The profits surge was attributed to the $285.4 million sale of the company's shares in Qingdao Qianwan Container Terminal, a deal that also saw Cosco Ports pick up a 20 per cent stake in Qingdao Port International.

Excluding exceptional items, Cosco Ports' terminal operating business reported a profit of $299.9 million during 2017, a 23.4 per cent increase from last year. 

Also contributing were increases volumes through the port operating arm of the state-run Cosco Shipping, formerly known as Cosco Pacific.

Cargo throughput at the firm's port terminals totalled more than 100 million TEU in 2017, a 5.4 per cent increase from the previous year, gains made across the company's portfolio. 

Chinese terminal volumes were up 5.7 per cent year on year to 16 million TEU with Bohai Rim throughput rising 6.1 per cent to 19.6 million TEU while Yangtze Delta operations rose 12.1 per cent to 5.1 million TEU. Southeast China coastal facilities increased volume 9.5 per cent to 27 million TEU while the Pearl River Delta was up 19.2 per cent to 1.4 million TEU.

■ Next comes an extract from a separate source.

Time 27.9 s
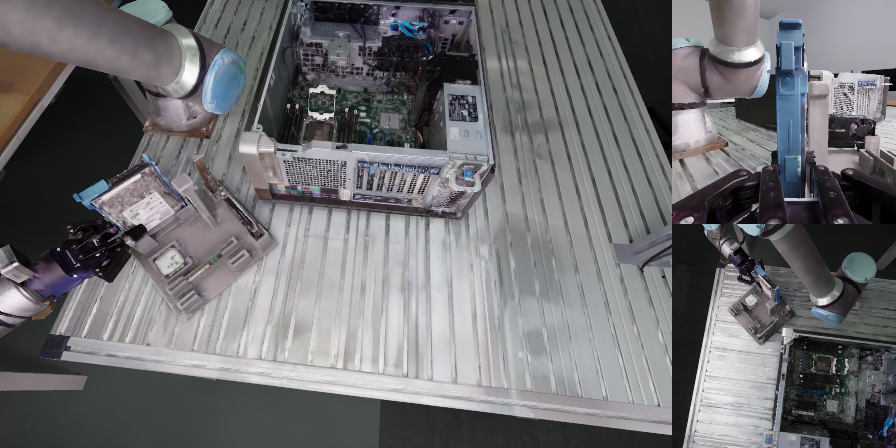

Overseas terminals operated by Cosco Ports, meanwhile, posted a total throughput of 18.8 million TEU, a 38.7 per cent year-on year increaser. 

Profits from operations in which the company has a controlling stake slipped 1.7 per cent to $58 million, while earnings from terminals in which Cosco Ports owns a minority share surged 31.5 per cent to $241.8 million.

The company attributed the increases in volumes and profits primarily to broad-based global economic growth and the resulting increase in international trade.